Sunday 21 August 2011

Money, Money, Money.... or lack of!

This is yesterday's entry, technically. I ended my last entry with a very small rant about money. Well that's the tip of the iceberg. Hopefully this will provide an insight into how my finances work, and why it is such a stuggle.

Don't get me wrong, I am very very glad of the benefit system the UK has in place, without it I probably would have had to work myself to death. Just it has a lot of holes, gaps and grey areas. I seem to fall into all three.

I recieve DLA (Disability Living Allowence), and as Chris works we have his wage, plus child and working tax credits and of course child benefit (not that that allows you to even buy milk/baby food and nappies for a week anymore). We get a contribution to our rent (housing benefit) and our council tax (council tax benefit) due to our situation. However, once all bills are paid, even with Chris's wage we have somewhere in the region of £5-£10 spare at the end of the month, which obviously presents a problem if, for example, either me or Chris (or Niamh for the matter) require new clothes (this has been an issue over the past few months as I've just lost almost 3 stone).

I'm not complaining, we can survive on what we have, and for that i'm very greatful. Just along the way there have been many issues and complications and my family have had to bail us out many times, and I am very lucky to have a family that have been in the position to do that. Let me explain.

When I was 5 months pregnant we moved. Clearly it would have been stupid to look for a one bedroom property to rent, when I was going to have a baby. So, we found the two bedroom flat, the problem was, until I actually had Niamh we were only entitled to the housing benefit allowence for a one bedroom property. This was totally understandable, but we just didn't want to be in the position where we had to move with a baby. This meant that I used much of my savings towards rent.

Working tax credits would have helped us a mjorly at this point, but because I didn't work (couldn't work, still can't) we couldn't get it because Chris wasn't 25. Stupid system. We fit all the requirements, except he was too young, idoicy! We asked the job centre, and the tax credit people and NO ONE could tell us why you had to be 25 to recieve them if you didn't have kids!

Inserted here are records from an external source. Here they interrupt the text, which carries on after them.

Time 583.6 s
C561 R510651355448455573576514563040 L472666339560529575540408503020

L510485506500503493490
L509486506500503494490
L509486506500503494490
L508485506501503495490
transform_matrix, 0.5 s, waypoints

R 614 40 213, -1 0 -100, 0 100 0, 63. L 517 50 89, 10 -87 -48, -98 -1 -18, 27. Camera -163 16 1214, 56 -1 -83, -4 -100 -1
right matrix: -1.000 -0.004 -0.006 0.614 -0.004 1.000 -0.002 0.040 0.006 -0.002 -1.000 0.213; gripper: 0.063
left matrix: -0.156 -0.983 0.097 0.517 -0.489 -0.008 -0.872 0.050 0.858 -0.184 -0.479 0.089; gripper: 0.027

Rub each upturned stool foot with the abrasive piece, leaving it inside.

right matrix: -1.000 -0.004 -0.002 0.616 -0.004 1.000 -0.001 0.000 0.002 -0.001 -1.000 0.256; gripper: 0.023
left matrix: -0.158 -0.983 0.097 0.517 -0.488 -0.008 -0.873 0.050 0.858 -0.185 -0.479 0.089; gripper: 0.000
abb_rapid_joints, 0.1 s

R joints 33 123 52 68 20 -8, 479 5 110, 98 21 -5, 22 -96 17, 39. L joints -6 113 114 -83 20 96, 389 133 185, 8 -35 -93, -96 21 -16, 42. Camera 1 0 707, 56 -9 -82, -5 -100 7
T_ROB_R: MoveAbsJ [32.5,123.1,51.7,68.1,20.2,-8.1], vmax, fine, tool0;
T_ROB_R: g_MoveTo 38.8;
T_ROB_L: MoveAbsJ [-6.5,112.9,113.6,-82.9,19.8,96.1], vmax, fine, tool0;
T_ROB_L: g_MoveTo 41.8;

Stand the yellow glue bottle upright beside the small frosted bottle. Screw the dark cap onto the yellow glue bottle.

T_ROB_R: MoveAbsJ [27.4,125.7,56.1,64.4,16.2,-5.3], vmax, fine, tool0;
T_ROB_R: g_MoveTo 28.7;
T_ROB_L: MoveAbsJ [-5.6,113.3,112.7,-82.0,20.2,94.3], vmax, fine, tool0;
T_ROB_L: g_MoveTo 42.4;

Speaking of, getting stuff for Niamh before she was born would have been actually impossible without my family and the remainder of my savings. Although I am too ill to work, classed as disabled, and recieve DLA, have a blue badge and a disabled bus pass, I can't get ESA (Employment Support Allowence) because Chris works too many hours. He doesn't earn enough for me not to recieve it according to the job centre but because he works more than 24 hours a week I simply can't recieve it. Due to this situation, even the lady we spoke to at the job centre agreed that we would be better off if Chris didn't work, and officially became my career. He would be more than entitled to careers allowence, as at the moment, even with work, he cares for me in excess of the 16 hours a week requirement. If he was to leave work, I would recieve ESA, this is a passport benefit so our full rent would be paid for us, we would also get the full amount of council tax benefit. Chris would recieve carers allowence, we would get income support.

Because I wasn't on any of these benefits before I had Niamh, and obiviously I didn't get maternity pay of any kind, I wasn't entitled to any finanical support before she was born. Making purchasing the stuff required for a new born impossible independantly. There is a one of payment of £500 that can be given if you are on selected benefits, but I wasn't. I did recieve the health in pregnancy grant which I think is either £109 ot £190 but everyone gets that regardless of their finanical situation. I used the remainder of my savings and my parents helped. I did everything as cheaply as possible but it was still hard.

Everytime I think i've cracked it, I think I know how we can cope, how we can survive something changes. For example our child and working tax credits have dropped dramatically at the start of this finanical year. So now I have to rethink everything, the money we have coming in has reduced but the amount of bills we have to pay is obviously still the same. ERGH! I don't know what to do.

To add to this, I have major brain fog at the moment and couldn't think my way out of a paper bag, so I can't really sit down and work it all out by myself, probably not even with assistance at the moment. If I could do this it might relieve my anxiety a bit, but I can't so I'm just constently worried.

I know the situation is the same for many people with M.E/CFS and FM. It's a sad situation.